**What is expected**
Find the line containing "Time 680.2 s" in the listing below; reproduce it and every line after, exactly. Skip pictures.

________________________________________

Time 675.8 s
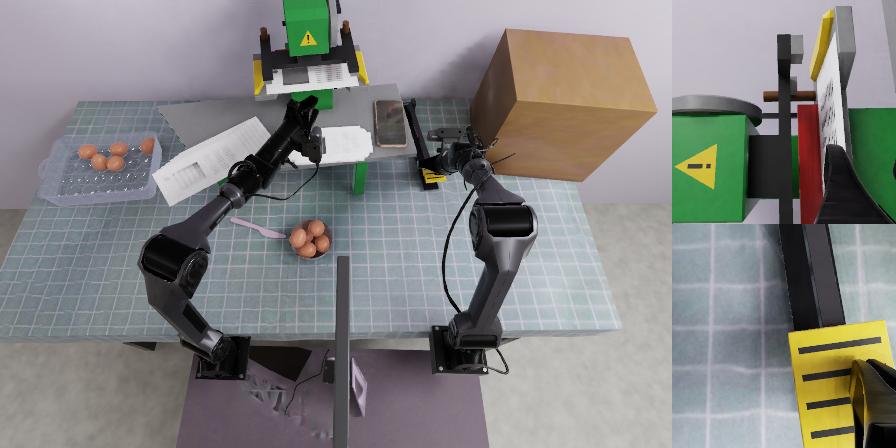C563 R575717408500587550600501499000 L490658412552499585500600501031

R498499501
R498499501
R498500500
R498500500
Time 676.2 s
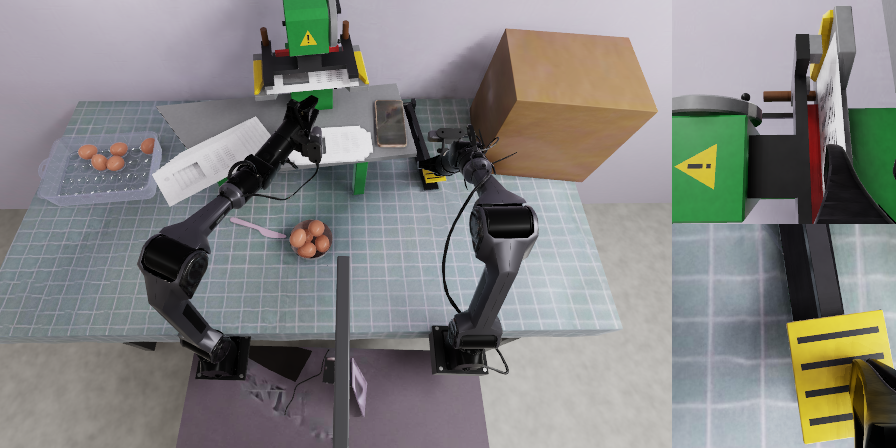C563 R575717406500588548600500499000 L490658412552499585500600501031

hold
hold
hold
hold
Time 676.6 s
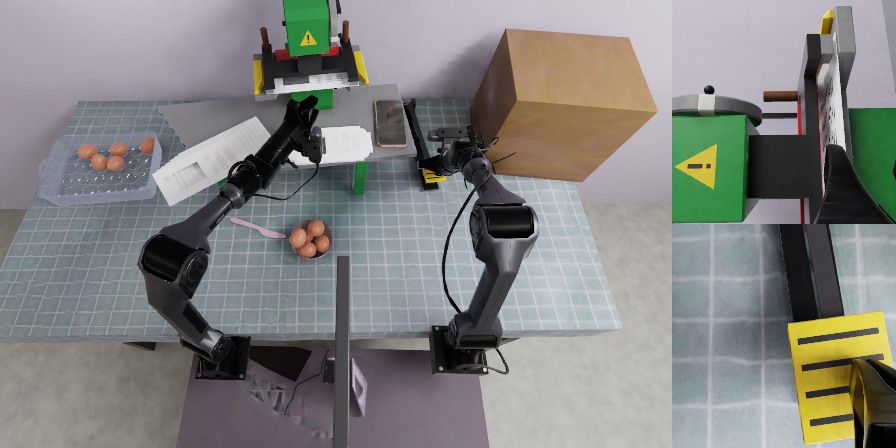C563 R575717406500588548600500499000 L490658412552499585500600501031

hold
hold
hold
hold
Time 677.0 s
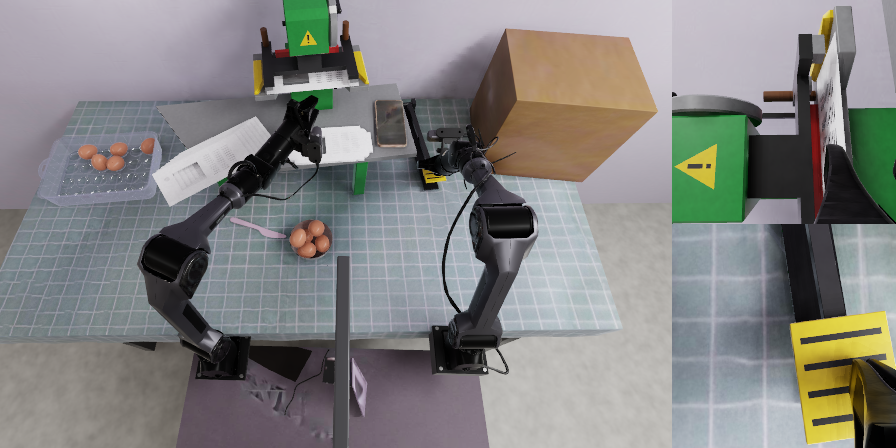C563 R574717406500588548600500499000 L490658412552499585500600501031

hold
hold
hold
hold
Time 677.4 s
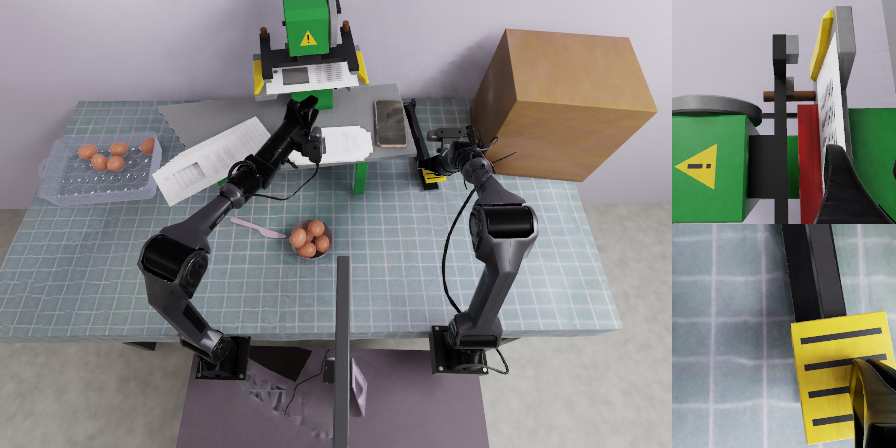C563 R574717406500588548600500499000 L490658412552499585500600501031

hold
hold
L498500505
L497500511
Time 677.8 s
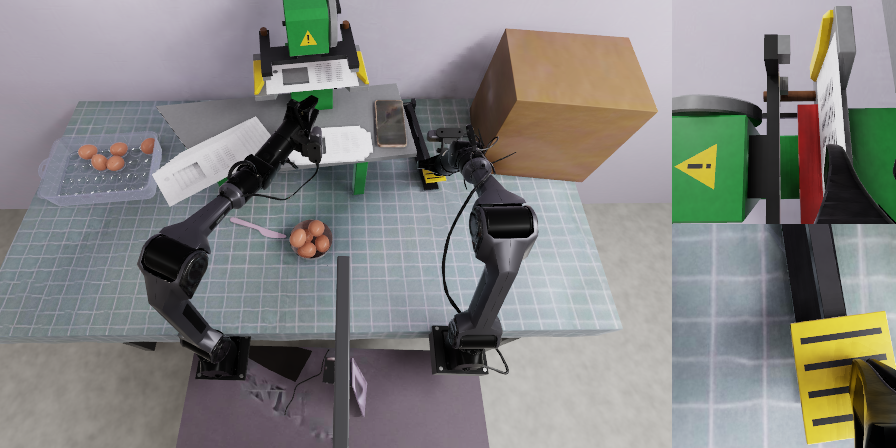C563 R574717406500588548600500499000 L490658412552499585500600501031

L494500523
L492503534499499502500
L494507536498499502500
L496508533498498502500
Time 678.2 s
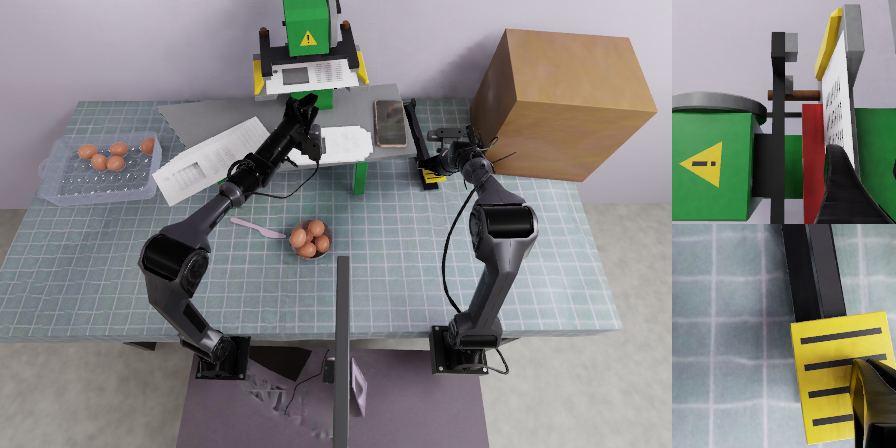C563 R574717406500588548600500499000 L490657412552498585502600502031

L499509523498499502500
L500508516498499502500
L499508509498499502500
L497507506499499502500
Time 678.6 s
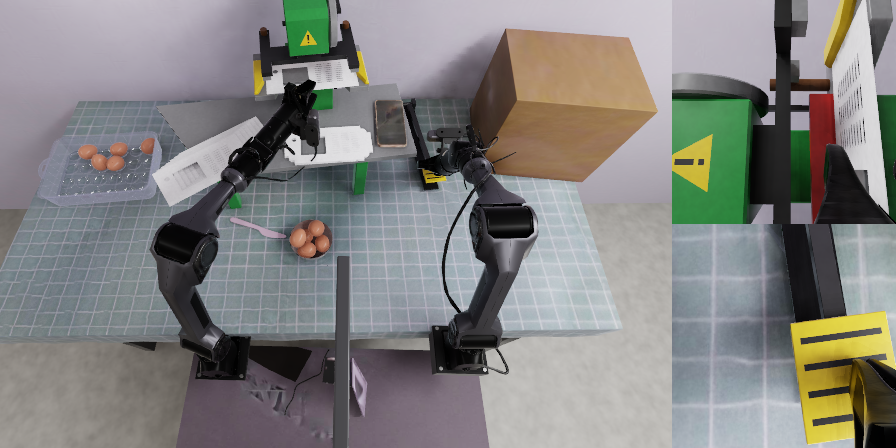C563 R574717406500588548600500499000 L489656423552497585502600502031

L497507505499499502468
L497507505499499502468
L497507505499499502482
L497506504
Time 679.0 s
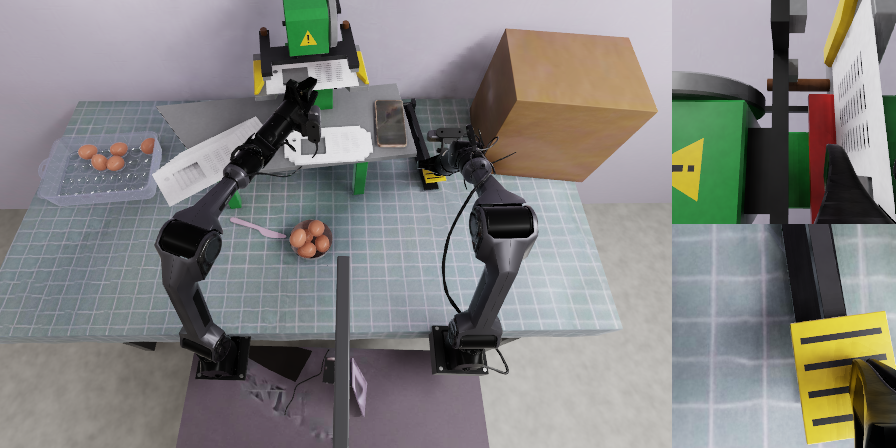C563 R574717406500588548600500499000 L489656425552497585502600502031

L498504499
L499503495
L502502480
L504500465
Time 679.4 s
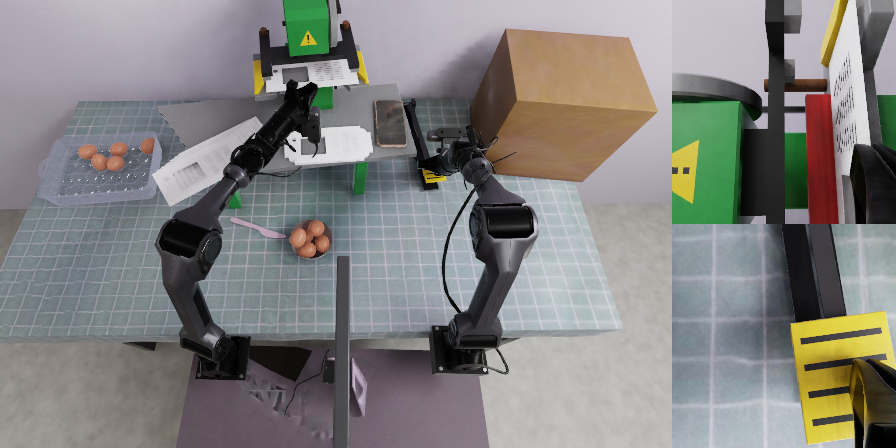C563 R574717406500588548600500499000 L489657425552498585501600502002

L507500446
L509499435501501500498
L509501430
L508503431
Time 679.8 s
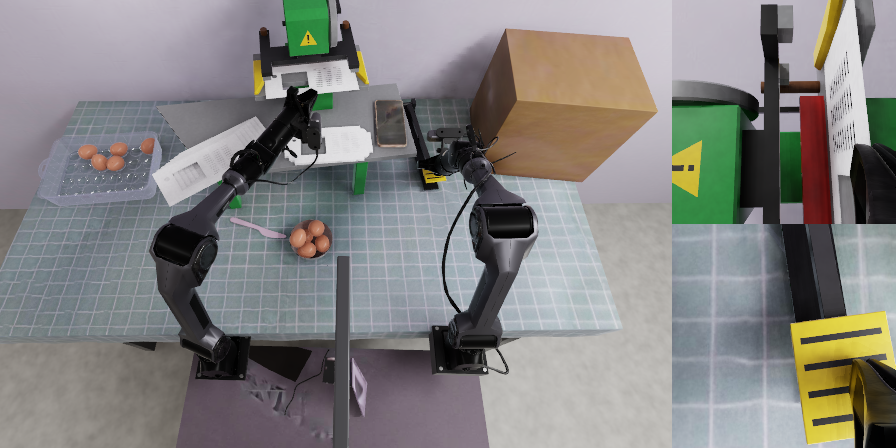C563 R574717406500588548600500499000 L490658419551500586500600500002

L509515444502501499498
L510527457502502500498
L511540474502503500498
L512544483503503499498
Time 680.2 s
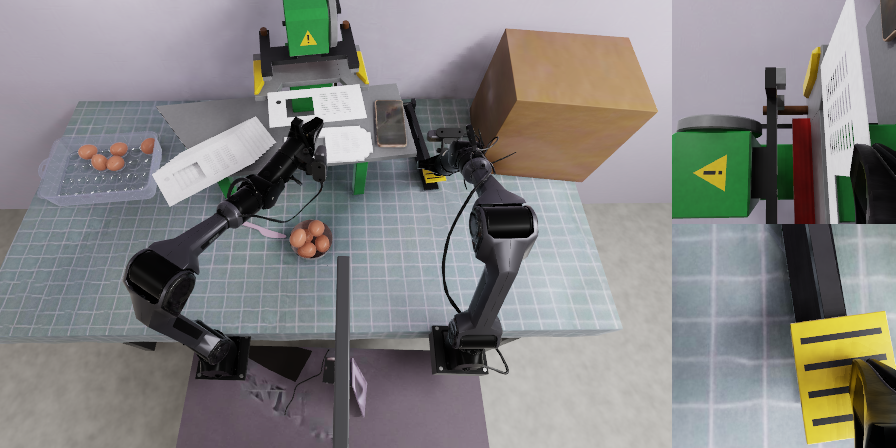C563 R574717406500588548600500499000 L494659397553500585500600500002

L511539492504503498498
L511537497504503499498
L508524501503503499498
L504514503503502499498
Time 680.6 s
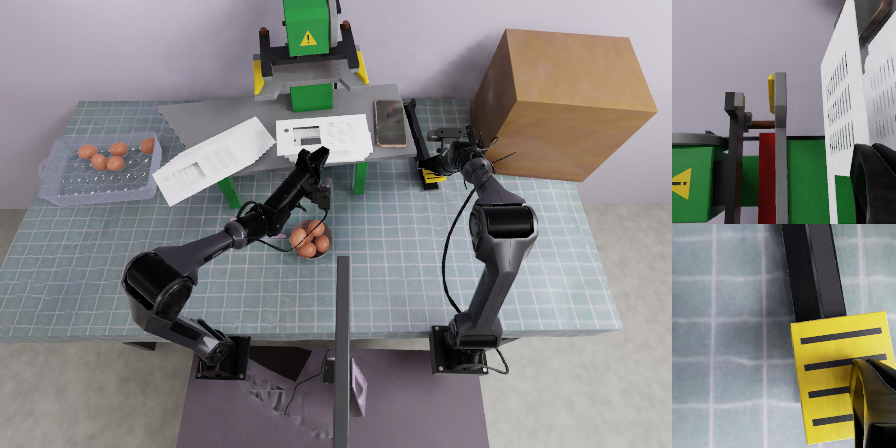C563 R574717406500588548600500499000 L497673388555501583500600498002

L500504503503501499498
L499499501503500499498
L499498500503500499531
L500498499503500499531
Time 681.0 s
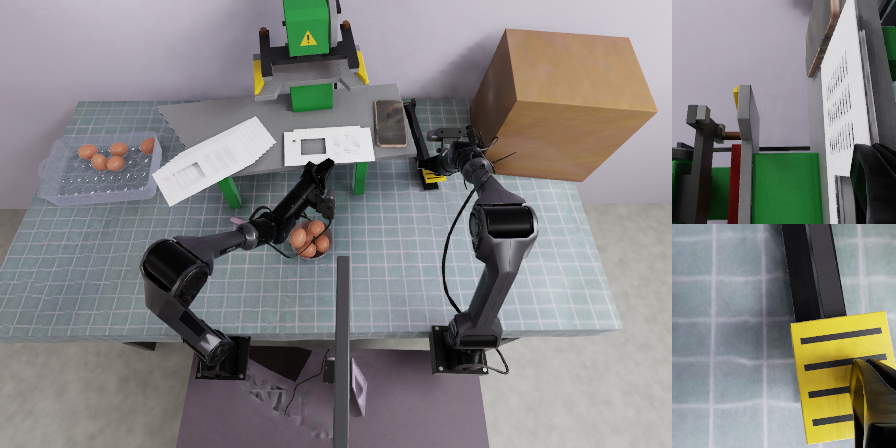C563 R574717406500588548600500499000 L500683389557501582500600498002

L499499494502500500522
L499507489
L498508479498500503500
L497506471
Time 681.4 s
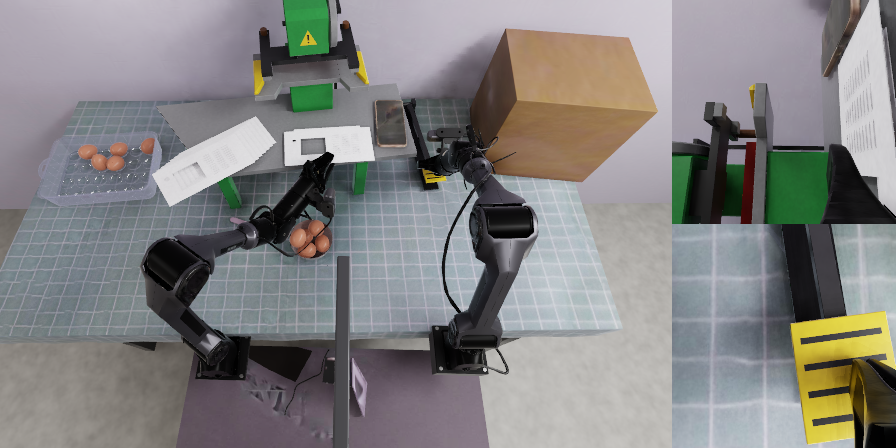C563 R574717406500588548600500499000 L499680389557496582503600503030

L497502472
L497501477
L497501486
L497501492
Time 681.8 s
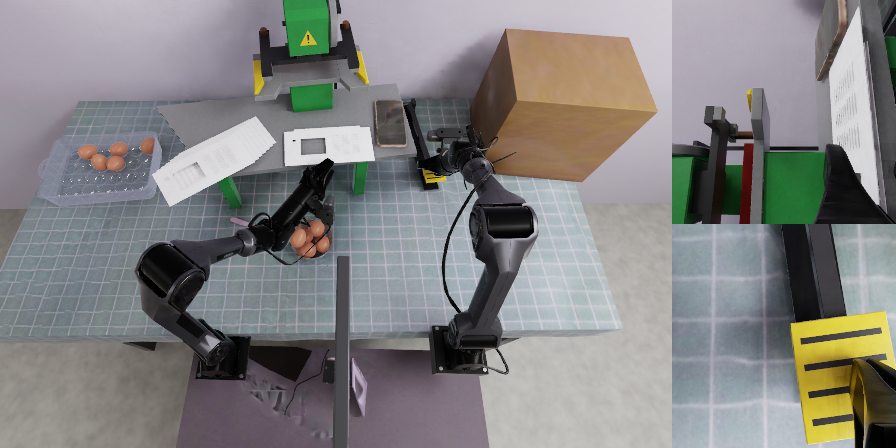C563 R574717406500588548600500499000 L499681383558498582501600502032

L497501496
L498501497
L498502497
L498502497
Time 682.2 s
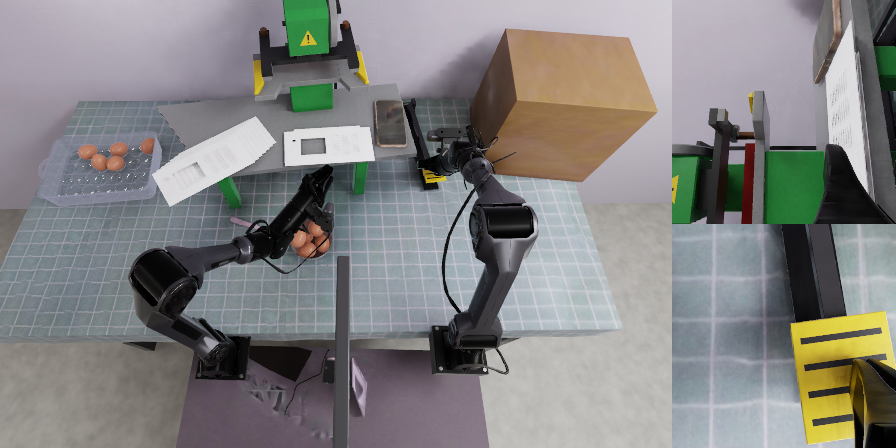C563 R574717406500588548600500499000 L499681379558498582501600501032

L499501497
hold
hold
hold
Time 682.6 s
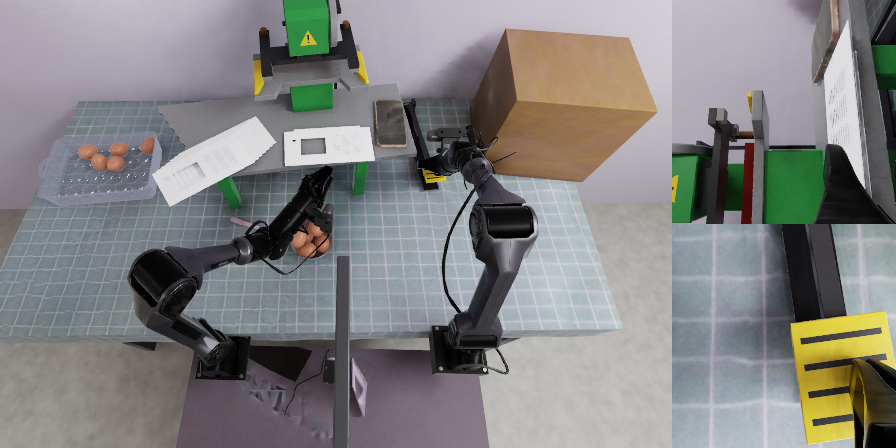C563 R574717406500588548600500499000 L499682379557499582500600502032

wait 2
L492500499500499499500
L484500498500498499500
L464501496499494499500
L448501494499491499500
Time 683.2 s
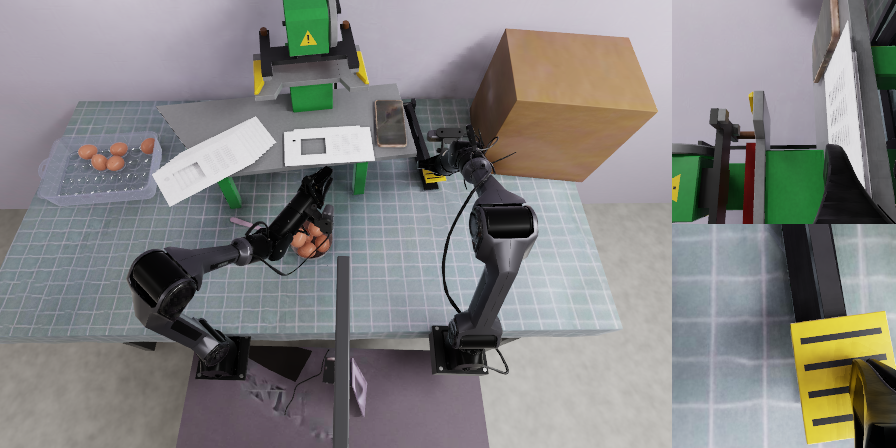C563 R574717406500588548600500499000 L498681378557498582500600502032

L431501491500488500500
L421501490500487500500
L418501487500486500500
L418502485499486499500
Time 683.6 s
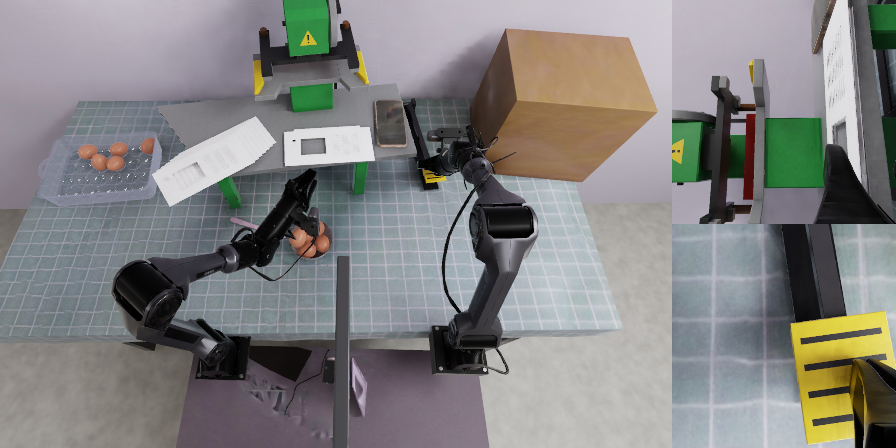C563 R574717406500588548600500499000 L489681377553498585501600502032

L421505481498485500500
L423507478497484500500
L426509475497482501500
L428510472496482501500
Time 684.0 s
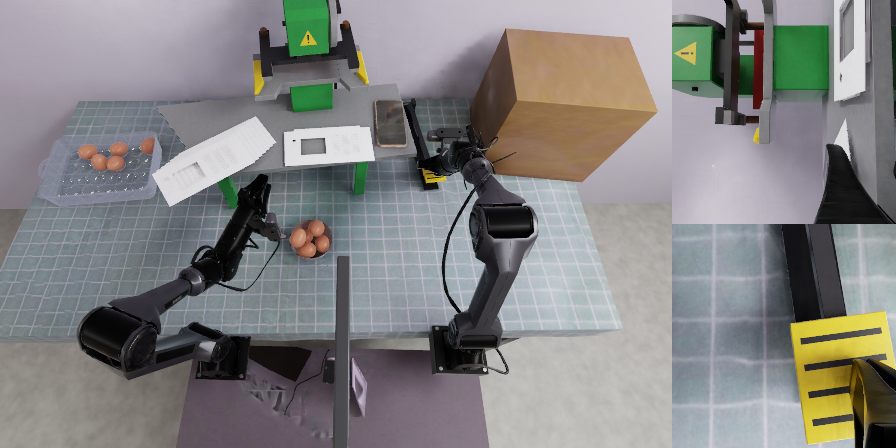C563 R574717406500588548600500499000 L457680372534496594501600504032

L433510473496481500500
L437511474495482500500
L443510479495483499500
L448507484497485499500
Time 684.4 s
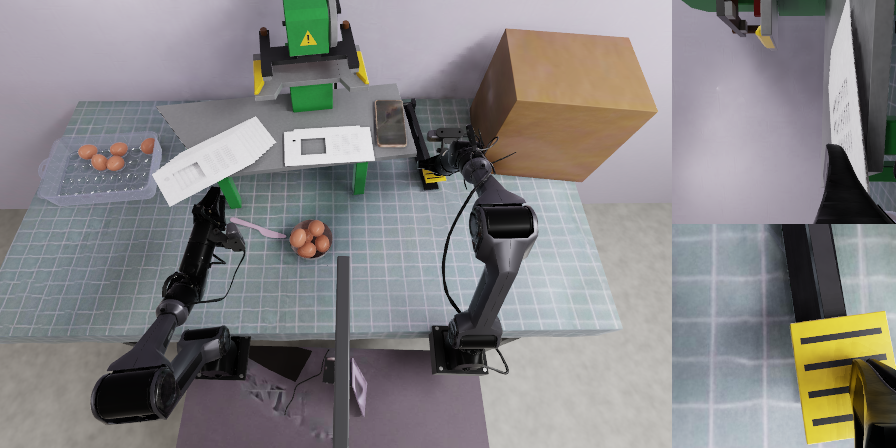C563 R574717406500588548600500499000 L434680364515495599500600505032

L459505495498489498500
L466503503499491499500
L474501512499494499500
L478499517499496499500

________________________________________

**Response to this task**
Time 680.2 s
C563 R574717406500588548600500499000 L494659397553500585500600500002

L511539492504503498498
L511537497504503499498
L508524501503503499498
L504514503503502499498
Time 680.6 s
C563 R574717406500588548600500499000 L497673388555501583500600498002

L500504503503501499498
L499499501503500499498
L499498500503500499531
L500498499503500499531
Time 681.0 s
C563 R574717406500588548600500499000 L500683389557501582500600498002

L499499494502500500522
L499507489
L498508479498500503500
L497506471
Time 681.4 s
C563 R574717406500588548600500499000 L499680389557496582503600503030

L497502472
L497501477
L497501486
L497501492
Time 681.8 s
C563 R574717406500588548600500499000 L499681383558498582501600502032

L497501496
L498501497
L498502497
L498502497
Time 682.2 s
C563 R574717406500588548600500499000 L499681379558498582501600501032

L499501497
hold
hold
hold
Time 682.6 s
C563 R574717406500588548600500499000 L499682379557499582500600502032

wait 2
L492500499500499499500
L484500498500498499500
L464501496499494499500
L448501494499491499500
Time 683.2 s
C563 R574717406500588548600500499000 L498681378557498582500600502032

L431501491500488500500
L421501490500487500500
L418501487500486500500
L418502485499486499500
Time 683.6 s
C563 R574717406500588548600500499000 L489681377553498585501600502032

L421505481498485500500
L423507478497484500500
L426509475497482501500
L428510472496482501500
Time 684.0 s
C563 R574717406500588548600500499000 L457680372534496594501600504032

L433510473496481500500
L437511474495482500500
L443510479495483499500
L448507484497485499500
Time 684.4 s
C563 R574717406500588548600500499000 L434680364515495599500600505032

L459505495498489498500
L466503503499491499500
L474501512499494499500
L478499517499496499500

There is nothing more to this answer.